Part of the book series: Essentials in Ophthalmology ((ESSENTIALS))

Abstract

The Consortium for Refractive Error and Myopia (CREAM) is an international collaboration founded to increase knowledge on the genetic background of refractive error and myopia. The consortium was established in 2011 and consists of >50 studies from all over the world with epidemiological and genetic data on myopia endophenotypes. Due to these efforts, almost 200 genetic loci for refractive error and myopia have been identified. These genetic risk variants mostly carry low risk but are highly prevalent in the general population. The genetic loci are expressed in all retinal cell layers and play a role in different processes, e.g., in phototransduction or extracellular matrix remodeling. The work of CREAM over the years has implicated the major pathways in conferring susceptibility to myopia and supports the notion that myopia is caused by a light-dependent retina-to-sclera signaling cascade. The current genetic findings offer a world of new molecules involved in myopiagenesis. However, as the currently identified genetic loci explain only a fraction of the high heritability, further genetic advances are needed.

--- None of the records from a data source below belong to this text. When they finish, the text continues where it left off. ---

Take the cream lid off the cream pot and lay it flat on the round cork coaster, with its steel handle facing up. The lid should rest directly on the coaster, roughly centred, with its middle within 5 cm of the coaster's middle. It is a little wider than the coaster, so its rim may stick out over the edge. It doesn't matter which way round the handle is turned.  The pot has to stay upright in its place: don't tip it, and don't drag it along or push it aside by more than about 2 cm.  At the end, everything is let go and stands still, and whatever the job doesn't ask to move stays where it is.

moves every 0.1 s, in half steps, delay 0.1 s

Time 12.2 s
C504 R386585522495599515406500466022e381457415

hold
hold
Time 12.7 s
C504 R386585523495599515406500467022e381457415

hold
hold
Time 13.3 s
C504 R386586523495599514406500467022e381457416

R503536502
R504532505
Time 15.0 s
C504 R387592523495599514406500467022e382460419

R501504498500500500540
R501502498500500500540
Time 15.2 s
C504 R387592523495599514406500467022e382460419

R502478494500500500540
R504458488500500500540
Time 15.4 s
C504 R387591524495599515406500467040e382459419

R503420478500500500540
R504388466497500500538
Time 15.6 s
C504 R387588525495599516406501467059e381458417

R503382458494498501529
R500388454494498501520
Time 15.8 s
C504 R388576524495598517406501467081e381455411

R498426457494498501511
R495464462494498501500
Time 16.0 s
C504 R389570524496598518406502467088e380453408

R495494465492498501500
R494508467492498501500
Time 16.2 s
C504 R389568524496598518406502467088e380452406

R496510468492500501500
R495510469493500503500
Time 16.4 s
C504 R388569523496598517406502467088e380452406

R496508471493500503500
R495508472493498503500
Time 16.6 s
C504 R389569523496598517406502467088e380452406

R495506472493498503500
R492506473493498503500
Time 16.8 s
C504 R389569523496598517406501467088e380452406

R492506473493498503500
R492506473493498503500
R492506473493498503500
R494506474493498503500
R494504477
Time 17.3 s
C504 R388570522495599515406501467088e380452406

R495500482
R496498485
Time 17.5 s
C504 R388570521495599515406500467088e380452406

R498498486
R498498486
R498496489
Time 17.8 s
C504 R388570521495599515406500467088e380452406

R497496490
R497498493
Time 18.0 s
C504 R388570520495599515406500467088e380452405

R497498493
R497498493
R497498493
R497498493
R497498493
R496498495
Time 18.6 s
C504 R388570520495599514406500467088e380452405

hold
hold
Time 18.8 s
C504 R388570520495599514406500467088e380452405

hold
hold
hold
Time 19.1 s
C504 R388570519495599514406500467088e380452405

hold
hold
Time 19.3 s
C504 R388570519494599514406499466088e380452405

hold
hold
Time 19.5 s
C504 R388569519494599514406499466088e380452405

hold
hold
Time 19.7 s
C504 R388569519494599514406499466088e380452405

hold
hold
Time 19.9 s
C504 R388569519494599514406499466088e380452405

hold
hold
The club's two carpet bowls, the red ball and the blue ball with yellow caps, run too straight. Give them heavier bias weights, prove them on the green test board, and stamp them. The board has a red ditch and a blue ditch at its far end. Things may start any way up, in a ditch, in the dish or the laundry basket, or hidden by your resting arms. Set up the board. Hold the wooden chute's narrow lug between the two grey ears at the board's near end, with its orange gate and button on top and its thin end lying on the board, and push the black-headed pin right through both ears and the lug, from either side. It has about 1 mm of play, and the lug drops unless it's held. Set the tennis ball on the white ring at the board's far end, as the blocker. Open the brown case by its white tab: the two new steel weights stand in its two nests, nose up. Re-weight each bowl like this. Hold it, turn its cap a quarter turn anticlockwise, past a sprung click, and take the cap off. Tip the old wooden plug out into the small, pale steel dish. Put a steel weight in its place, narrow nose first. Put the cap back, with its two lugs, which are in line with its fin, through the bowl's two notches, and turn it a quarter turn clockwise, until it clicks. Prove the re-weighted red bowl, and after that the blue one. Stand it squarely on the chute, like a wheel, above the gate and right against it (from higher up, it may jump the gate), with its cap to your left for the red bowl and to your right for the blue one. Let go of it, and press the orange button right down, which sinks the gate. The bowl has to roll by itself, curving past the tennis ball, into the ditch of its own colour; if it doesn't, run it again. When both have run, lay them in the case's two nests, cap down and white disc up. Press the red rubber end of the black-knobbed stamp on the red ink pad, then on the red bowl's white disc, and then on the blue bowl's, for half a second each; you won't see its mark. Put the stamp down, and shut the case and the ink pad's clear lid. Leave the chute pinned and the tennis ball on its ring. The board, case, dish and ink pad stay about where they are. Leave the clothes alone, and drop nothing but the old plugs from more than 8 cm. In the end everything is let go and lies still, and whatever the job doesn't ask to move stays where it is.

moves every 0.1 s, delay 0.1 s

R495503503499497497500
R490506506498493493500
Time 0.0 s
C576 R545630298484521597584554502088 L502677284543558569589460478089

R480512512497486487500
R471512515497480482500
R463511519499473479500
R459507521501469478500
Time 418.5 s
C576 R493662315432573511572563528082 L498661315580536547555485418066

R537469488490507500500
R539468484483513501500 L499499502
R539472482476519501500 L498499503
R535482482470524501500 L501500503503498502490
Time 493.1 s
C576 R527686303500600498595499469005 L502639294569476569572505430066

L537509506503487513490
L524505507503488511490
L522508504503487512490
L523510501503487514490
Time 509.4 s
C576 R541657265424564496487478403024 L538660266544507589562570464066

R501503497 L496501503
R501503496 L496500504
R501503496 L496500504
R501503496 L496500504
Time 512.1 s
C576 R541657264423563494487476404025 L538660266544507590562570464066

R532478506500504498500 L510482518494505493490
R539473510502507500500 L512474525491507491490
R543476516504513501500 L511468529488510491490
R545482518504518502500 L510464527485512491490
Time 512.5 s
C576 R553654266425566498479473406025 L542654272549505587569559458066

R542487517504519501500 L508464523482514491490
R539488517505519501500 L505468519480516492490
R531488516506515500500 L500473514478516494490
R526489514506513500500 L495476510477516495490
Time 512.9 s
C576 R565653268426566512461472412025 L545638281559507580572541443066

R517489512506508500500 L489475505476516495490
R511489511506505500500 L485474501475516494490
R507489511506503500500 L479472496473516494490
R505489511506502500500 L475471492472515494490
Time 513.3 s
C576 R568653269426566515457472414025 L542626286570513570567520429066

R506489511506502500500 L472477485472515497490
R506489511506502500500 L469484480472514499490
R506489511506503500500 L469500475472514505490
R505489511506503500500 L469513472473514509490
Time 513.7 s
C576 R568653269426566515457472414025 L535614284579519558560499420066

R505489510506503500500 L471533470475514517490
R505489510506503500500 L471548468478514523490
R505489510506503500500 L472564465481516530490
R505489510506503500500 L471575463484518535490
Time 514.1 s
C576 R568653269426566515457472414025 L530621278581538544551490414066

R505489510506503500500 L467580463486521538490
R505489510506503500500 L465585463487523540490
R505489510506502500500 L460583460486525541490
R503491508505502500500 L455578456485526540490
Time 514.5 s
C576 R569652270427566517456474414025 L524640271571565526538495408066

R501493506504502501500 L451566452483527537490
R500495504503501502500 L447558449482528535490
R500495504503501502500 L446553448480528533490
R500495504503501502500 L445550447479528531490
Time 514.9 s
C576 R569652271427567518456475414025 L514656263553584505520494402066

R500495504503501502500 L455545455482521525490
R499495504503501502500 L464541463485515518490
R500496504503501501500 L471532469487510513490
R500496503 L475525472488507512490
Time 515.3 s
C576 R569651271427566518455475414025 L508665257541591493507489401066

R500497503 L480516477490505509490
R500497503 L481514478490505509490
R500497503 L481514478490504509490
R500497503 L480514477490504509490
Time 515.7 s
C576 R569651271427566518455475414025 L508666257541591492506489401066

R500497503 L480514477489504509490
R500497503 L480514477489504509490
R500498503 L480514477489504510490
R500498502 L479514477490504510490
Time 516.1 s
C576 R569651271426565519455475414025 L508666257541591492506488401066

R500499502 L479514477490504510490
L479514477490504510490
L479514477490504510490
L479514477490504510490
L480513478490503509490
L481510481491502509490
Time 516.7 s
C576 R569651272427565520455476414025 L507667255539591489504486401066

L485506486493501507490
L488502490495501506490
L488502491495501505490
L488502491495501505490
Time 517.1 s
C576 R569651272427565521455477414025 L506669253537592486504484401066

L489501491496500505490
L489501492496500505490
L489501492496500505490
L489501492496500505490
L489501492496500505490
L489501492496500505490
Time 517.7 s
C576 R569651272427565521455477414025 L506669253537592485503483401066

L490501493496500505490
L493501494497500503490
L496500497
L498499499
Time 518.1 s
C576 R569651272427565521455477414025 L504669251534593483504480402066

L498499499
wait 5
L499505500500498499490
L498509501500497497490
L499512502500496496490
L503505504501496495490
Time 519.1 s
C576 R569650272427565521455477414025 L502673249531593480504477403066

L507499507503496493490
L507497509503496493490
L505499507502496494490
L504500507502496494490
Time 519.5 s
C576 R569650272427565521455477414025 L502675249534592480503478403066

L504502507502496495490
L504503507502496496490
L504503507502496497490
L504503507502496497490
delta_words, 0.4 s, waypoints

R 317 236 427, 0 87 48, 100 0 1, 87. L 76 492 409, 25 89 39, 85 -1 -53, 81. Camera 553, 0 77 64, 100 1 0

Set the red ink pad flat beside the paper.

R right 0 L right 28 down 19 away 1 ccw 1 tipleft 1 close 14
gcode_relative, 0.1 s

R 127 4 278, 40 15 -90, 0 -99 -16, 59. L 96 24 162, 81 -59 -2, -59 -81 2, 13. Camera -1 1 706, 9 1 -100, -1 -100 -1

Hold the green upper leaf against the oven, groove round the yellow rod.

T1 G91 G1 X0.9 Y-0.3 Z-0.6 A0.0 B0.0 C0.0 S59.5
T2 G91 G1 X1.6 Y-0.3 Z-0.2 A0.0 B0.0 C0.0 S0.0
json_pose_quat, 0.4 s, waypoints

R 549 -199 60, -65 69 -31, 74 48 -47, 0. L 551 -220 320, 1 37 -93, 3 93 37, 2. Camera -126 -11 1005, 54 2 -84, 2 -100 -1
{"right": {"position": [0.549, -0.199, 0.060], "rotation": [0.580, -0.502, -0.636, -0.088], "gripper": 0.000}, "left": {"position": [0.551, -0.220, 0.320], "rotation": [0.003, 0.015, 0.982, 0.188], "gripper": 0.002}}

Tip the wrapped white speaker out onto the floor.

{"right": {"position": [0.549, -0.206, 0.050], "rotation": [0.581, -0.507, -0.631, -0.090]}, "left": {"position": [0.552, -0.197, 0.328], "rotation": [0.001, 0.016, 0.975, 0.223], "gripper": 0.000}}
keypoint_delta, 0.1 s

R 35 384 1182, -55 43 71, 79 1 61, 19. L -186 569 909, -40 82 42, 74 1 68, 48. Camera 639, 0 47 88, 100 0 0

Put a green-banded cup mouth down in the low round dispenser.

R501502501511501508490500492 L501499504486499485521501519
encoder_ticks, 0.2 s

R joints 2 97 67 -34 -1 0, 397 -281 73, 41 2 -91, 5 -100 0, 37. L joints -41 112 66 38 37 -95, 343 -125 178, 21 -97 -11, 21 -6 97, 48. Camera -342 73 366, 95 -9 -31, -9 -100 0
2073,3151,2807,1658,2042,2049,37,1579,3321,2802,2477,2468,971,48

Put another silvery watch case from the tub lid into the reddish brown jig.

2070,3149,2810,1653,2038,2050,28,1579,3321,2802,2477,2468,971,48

It is recommended to expand large-scale, in-depth genetic studies using complementary big data analytics, to consider gene-environment effects by thorough measurements of environmental exposures, and to focus on subgroups with extreme phenotypes and high familial occurrence. Functional characterization of associated variants is simultaneously needed to bridge the knowledge gap between sequence variance and consequence for eye growth. The CREAM consortium will endeavor to play a pivotal role in these future developments.

Details of authors from “CREAM Consortium” are included in Appendix.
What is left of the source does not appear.